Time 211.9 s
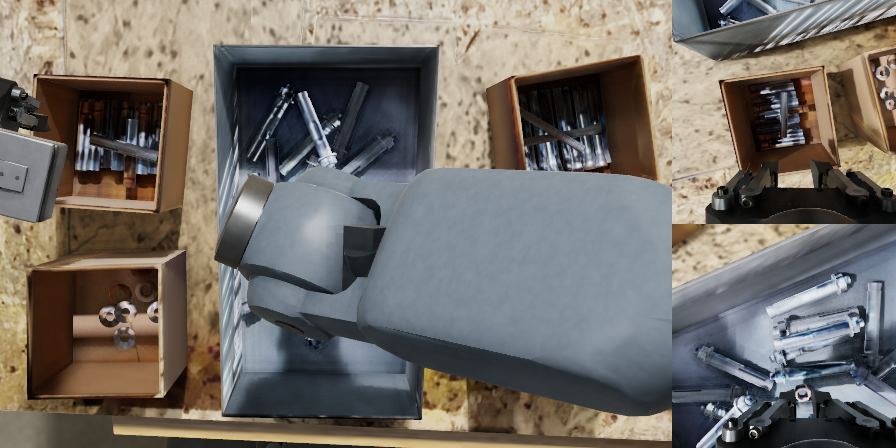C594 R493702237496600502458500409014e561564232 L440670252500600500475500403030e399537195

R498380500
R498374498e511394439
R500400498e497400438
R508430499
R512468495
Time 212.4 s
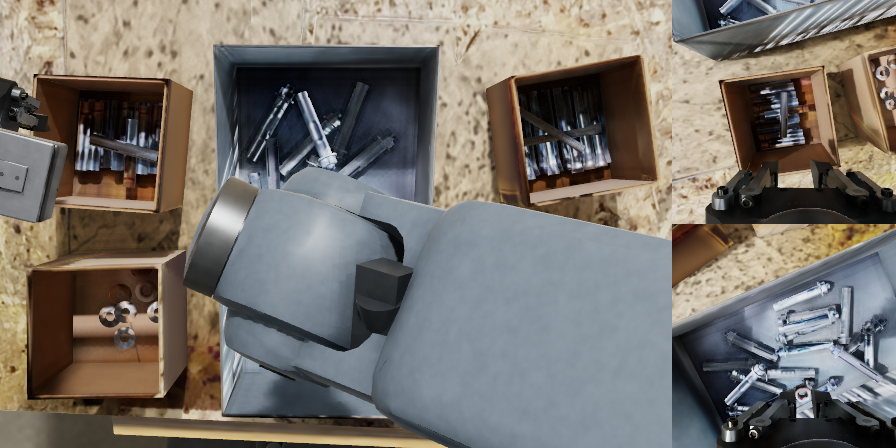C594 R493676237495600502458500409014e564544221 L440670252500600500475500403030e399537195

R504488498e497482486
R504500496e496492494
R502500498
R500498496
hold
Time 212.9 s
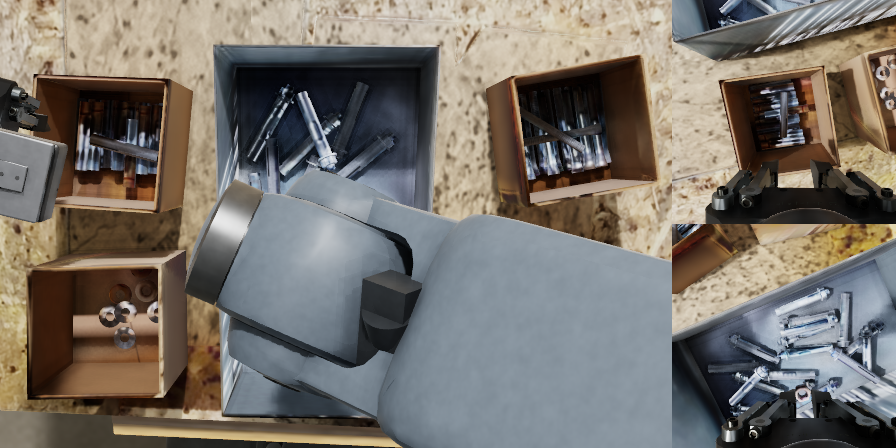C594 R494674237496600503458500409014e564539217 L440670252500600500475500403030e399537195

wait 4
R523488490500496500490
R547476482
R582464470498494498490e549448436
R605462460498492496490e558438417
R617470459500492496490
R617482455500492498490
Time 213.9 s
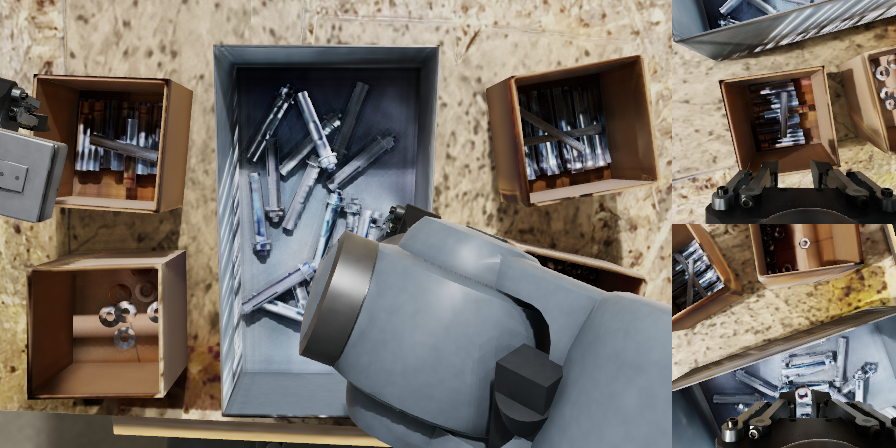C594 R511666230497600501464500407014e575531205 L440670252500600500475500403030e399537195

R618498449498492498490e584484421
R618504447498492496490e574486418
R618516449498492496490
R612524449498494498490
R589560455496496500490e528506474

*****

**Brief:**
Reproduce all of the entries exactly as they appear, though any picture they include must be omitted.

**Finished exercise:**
Time 211.9 s
C594 R493702237496600502458500409014e561564232 L440670252500600500475500403030e399537195

R498380500
R498374498e511394439
R500400498e497400438
R508430499
R512468495
Time 212.4 s
C594 R493676237495600502458500409014e564544221 L440670252500600500475500403030e399537195

R504488498e497482486
R504500496e496492494
R502500498
R500498496
hold
Time 212.9 s
C594 R494674237496600503458500409014e564539217 L440670252500600500475500403030e399537195

wait 4
R523488490500496500490
R547476482
R582464470498494498490e549448436
R605462460498492496490e558438417
R617470459500492496490
R617482455500492498490
Time 213.9 s
C594 R511666230497600501464500407014e575531205 L440670252500600500475500403030e399537195

R618498449498492498490e584484421
R618504447498492496490e574486418
R618516449498492496490
R612524449498494498490
R589560455496496500490e528506474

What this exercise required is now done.